The task force, convened by RTI International at ONC’s request, determined that the center should improve identification and sharing of information on health IT-related safety events and hazards. It also supported strengthening and augmenting existing ways to identify and classify health IT-related safety events.

The roadmap envisions the federal government providing seed funding of between $17.8 million and $20.6 million for the first five years of operations, after which the organization would work on developing sustainable funding models.

Task force members advocated that the center identify ways to encourage better reporting of health IT-related events by improved training, easier reporting mechanisms that are better integrated into workflows, and reduction of other barriers to reporting.

They also stressed the need for the industry to consider tools that allow for automated detection, identification, and reporting of safety issues. Recognized methods include “trigger tools” run on information in electronic health records to identify adverse events and EHR computerized point of entry (CPOE) evaluation tools or “flight simulators” also run on EHRs to improve detection of potential adverse events.

Their idea is that the center would be a trusted, learning, non-punitive environment. Center stakeholders may choose to share analysis of data, examples of safety risks and adverse events, solutions, and resources—always in accordance with privacy, confidentiality, nondisclosure, and intellectual property obligations and laws.
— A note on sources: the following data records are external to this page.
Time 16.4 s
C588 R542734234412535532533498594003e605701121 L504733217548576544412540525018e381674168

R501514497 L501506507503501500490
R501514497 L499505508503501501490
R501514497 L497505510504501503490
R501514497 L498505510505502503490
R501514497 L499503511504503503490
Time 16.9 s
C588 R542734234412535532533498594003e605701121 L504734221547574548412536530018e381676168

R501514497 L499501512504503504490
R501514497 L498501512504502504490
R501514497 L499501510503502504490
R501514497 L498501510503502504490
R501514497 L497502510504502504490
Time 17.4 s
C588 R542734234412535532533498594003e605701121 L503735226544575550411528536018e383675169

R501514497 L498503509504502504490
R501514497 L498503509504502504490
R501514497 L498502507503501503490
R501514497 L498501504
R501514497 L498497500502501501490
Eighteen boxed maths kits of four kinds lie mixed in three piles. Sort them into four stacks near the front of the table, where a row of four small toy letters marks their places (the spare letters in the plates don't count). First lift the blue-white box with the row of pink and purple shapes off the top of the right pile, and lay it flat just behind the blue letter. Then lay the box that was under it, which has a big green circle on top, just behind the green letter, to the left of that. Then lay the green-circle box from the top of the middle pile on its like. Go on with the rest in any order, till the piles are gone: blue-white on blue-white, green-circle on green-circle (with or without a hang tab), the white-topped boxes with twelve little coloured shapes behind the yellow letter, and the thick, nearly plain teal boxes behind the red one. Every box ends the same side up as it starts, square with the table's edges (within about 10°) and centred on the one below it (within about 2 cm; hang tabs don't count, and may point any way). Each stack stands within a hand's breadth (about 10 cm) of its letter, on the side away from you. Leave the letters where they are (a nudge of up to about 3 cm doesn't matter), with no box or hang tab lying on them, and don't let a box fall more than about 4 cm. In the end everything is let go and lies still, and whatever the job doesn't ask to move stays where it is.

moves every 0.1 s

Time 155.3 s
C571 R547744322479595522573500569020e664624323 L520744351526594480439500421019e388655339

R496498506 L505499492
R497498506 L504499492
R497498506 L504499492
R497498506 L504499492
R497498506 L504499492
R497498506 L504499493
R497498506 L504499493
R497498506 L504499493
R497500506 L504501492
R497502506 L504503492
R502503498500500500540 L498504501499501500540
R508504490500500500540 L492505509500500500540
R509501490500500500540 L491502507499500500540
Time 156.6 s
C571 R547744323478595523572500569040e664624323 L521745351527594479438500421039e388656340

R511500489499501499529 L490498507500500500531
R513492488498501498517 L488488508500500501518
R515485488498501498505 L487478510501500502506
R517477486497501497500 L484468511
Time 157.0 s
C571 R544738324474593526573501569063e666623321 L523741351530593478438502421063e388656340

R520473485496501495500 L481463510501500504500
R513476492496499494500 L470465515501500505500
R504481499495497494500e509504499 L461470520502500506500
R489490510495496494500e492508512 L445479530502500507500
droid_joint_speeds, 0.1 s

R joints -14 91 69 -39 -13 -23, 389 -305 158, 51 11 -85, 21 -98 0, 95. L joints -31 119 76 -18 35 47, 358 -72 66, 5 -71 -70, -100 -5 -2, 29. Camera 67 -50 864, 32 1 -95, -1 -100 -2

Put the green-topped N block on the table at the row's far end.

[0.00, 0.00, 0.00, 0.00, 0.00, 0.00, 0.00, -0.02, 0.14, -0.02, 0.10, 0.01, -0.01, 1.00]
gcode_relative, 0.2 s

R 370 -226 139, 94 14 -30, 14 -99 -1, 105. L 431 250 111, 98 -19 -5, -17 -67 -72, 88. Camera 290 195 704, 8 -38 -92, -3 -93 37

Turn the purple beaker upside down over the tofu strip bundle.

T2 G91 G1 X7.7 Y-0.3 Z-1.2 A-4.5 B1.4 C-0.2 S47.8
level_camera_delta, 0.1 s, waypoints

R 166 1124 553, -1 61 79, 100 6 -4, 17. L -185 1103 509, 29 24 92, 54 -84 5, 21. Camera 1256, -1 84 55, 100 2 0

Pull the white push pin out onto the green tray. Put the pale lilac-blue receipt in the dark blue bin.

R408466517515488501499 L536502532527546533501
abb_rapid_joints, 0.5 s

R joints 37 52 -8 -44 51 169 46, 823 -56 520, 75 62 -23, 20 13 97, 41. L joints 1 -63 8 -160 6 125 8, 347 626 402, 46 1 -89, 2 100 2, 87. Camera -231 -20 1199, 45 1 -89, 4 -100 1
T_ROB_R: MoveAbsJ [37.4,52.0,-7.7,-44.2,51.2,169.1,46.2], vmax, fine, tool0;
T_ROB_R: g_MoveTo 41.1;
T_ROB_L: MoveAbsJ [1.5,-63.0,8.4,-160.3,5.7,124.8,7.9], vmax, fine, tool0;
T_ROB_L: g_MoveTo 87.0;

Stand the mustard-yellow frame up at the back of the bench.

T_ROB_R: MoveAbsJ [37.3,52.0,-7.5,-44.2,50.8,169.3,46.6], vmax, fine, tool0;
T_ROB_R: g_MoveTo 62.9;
The task force also stressed that the Health IT Safety Center:

• Will not engage in direct investigation or surveillance.

• Will not include operating or funding the operations of a patient safety organization.

• Will not include direct data collection.

• Will not include performing functions of federal advisory committees

• Will not include activities that are exclusively the responsibility of federal entities, and, therefore, cannot be delegated to outside parties, such as the exercise of regulatory authority, establishing government programs, and decision making related to federal budget expenditures and priorities.

Task force members thought that the Center should serve as a clearinghouse for health IT safety educational resources by maintaining a central Web-based directory that is well organized and searchable, frequently updated and open to the public.